Солтык стоял у окна. Тревожный взор его был устремлен на дорогу. Он так глубоко задумался, что не слышал шагов Эммы и вздрогнул, когда она положила руку ему на плечо.
— Это вы?.. Так поздно… Я уже потерял надежду увидеть вас сегодня, — проговорил он дрожащим голосом.
— Я пришла проститься с вами, граф, и, быть может, навсегда, — сказала девушка.
— Проститься? — воскликнул Солтык. — Разве вы забыли, что нас ничто разлучить не может, что я пойду вслед за вами хоть на край света?
— Я еще не открыла вам моей тайны, и потому вы, вероятно, не поверите, что я принуждена сию же минуту уехать не только из вашего дома, но и из России.
— Мне не нужно никаких доказательств, никаких объяснений, — возразил граф, — вы желаете уехать… позвольте же мне сопровождать вас.
— В качестве кого, позвольте узнать?
— В качестве вашего покорного раба.
— Поймите же, что это было бы неприлично.
— Ну, так в качестве вашего мужа.
— Допустим, что я согласилась бы на это, но за какой-нибудь час вы не успеете сделать необходимых распоряжений.
— Они и не нужны, объявите только согласие на наш брак, и мой капеллан немедленно обвенчает нас.
— Извольте… я согласна.
— Вы говорите это серьезно?
— Мне шутить некогда, граф, через четверть часа я буду графиней Солтык и прямо из-под венца уеду отсюда вместе с вами.

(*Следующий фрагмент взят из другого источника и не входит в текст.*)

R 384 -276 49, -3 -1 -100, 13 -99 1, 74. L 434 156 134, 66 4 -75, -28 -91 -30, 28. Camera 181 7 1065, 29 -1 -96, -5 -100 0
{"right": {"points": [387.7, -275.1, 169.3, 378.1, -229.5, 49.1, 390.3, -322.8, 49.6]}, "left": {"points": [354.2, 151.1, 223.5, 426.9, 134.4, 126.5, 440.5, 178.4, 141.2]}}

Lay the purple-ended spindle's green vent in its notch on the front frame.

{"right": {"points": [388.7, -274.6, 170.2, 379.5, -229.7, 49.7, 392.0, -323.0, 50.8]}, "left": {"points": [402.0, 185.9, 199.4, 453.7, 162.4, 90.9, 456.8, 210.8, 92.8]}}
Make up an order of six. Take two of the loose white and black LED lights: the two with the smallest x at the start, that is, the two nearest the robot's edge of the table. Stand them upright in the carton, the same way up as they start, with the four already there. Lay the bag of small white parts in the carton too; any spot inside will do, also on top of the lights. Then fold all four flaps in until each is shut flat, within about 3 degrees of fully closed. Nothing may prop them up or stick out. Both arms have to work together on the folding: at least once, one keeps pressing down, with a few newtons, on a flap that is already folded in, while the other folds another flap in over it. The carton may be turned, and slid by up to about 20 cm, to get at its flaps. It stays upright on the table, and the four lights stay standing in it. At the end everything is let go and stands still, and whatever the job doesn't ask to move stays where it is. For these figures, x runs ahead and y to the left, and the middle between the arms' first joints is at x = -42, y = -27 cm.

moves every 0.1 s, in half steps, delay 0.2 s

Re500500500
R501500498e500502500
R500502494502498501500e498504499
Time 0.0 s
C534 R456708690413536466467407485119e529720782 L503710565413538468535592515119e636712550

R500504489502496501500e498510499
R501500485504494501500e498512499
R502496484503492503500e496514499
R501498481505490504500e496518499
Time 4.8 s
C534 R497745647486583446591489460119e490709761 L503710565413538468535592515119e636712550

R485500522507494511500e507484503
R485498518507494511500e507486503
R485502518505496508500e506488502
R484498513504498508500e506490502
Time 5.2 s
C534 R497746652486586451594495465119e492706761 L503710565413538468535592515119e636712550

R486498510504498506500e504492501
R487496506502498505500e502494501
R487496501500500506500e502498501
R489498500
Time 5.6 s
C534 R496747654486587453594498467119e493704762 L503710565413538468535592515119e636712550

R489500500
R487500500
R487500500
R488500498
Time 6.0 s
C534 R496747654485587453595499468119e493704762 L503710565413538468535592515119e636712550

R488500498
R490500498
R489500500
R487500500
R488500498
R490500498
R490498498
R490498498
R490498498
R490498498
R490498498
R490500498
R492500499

— Эмма!.. Возможно ли это?.. Вы согласны сделаться моей женой? — воскликнул граф, бросаясь перед ней на колени.
— Да, да… только не теряйте ни одной минуты и пошлите разбудить вашего капеллана.
Солтык позвонил, сказал несколько слов своему камердинеру и снова вернулся к ногам очаровательницы.

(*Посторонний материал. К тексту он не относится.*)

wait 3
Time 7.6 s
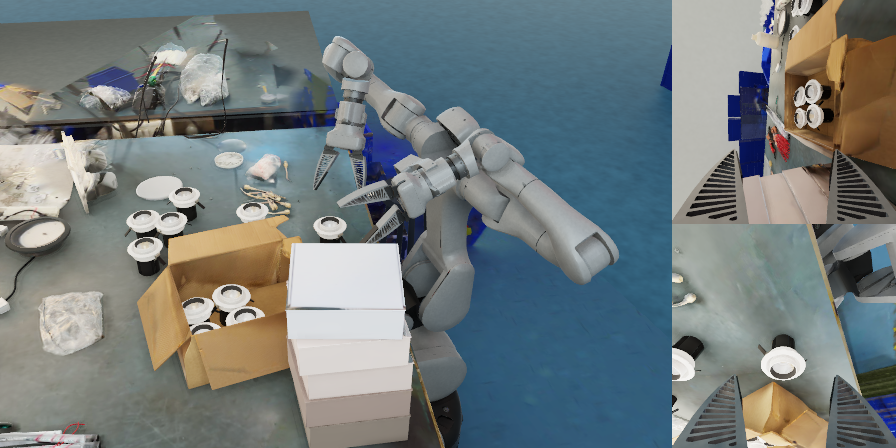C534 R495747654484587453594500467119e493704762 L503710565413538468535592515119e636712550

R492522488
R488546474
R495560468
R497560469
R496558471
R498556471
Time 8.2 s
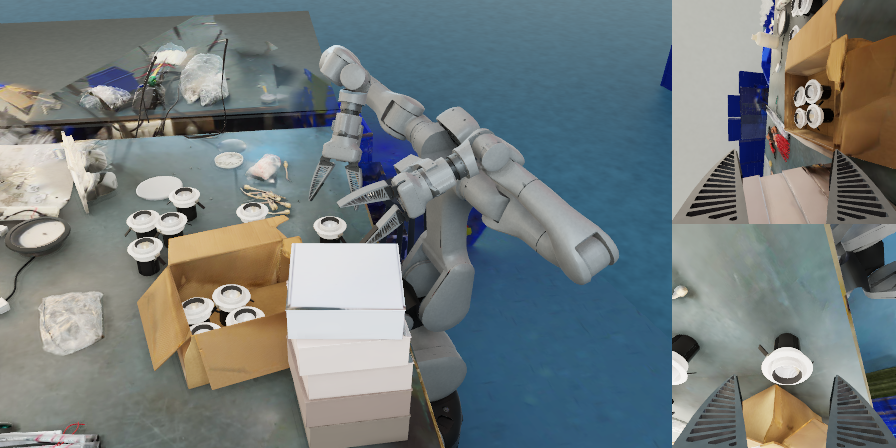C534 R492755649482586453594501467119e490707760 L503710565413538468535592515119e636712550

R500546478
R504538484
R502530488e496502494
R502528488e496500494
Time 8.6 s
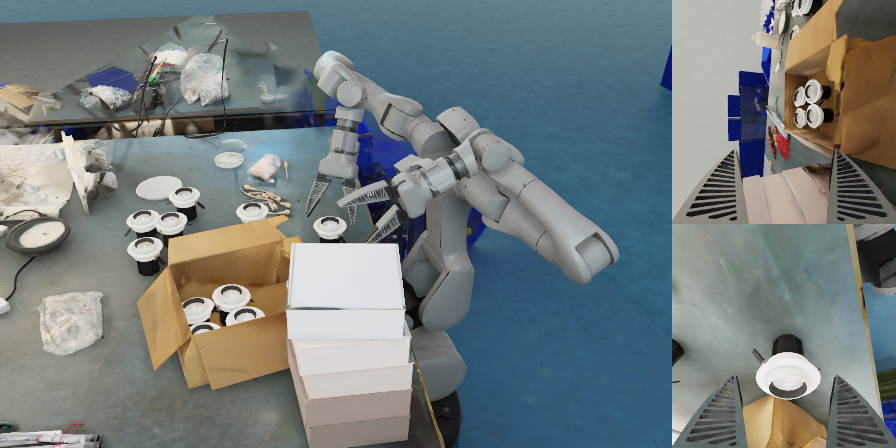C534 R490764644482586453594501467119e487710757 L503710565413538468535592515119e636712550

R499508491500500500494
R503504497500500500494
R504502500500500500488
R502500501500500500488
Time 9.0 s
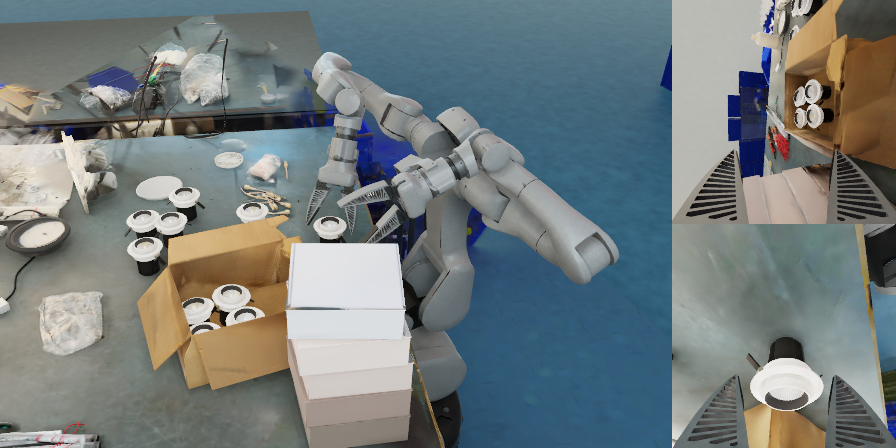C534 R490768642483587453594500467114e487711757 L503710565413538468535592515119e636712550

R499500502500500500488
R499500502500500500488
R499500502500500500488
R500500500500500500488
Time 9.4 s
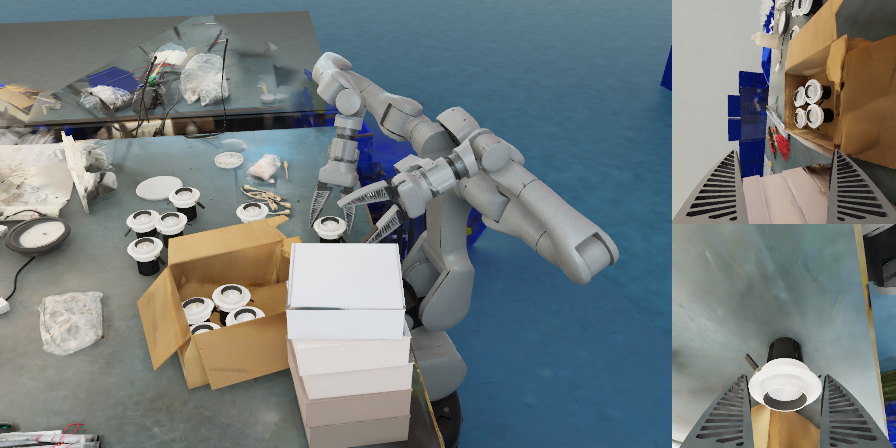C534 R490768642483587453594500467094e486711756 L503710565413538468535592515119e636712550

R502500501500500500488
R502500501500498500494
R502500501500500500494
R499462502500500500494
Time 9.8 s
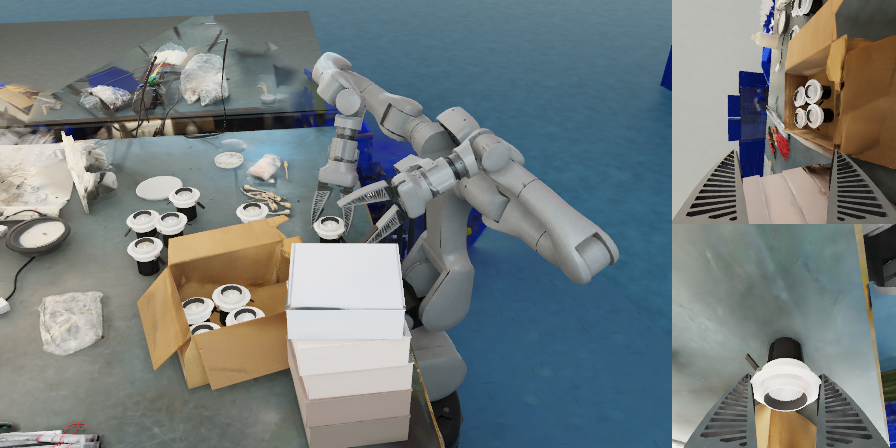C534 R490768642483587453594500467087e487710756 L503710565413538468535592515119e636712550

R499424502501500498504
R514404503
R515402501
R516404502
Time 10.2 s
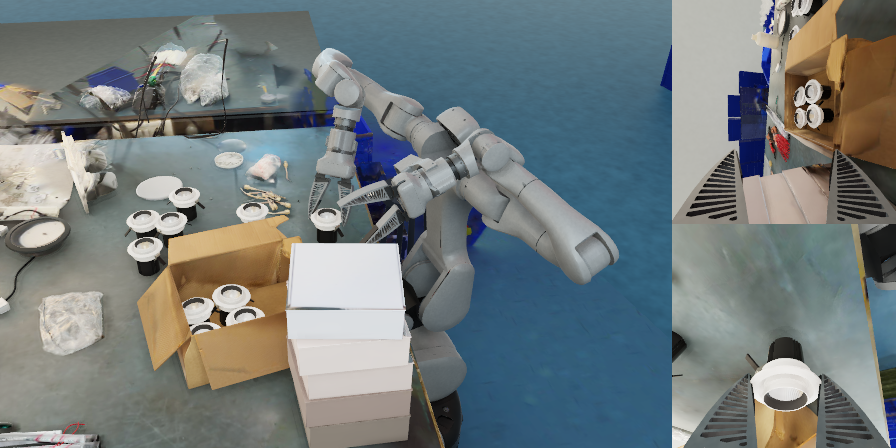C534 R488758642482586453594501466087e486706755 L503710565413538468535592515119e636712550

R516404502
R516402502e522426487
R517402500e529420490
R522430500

— Как приятно быть любимой, — проговорила она, — особенно, когда сама не увлекаешься слишком сильным чувством.
— Следовательно, вы и теперь не любите меня?
— Нет… но вы нравитесь мне более всех других мужчин, — и она погладила графа по голове.
— Даже более Ядевского?
— Да, — отвечала сектантка и в порыве необъяснимого чувства обвила руками шею своего нареченного жениха, и начала целовать его не так, как влюбленная женщина, а как свирепая тигрица.
— Ты меня не любишь, — лепетал граф, — но и самая твоя ненависть дороже для меня, чем любовь всех женщин в мире!
— Я и сама не знаю… быть может, я и люблю тебя. Быть может, мое желание задушить тебя в объятиях и есть настоящая любовь.
Скажи мне откровенно: ты не боишься такой любви, не страшишься погибнуть в пламенных волнах, готовых поглотить тебя?
— Нет!.. Высоси всю кровь мою до последней капли, если это доставлит тебе удовольствие.
— Когда-нибудь я припомню тебе эти слова.
— Когда тебе угодно! — и граф снова прижал невесту к груди своей и целовал до тех пор, пока камердинер не пришел доложить, что все готово.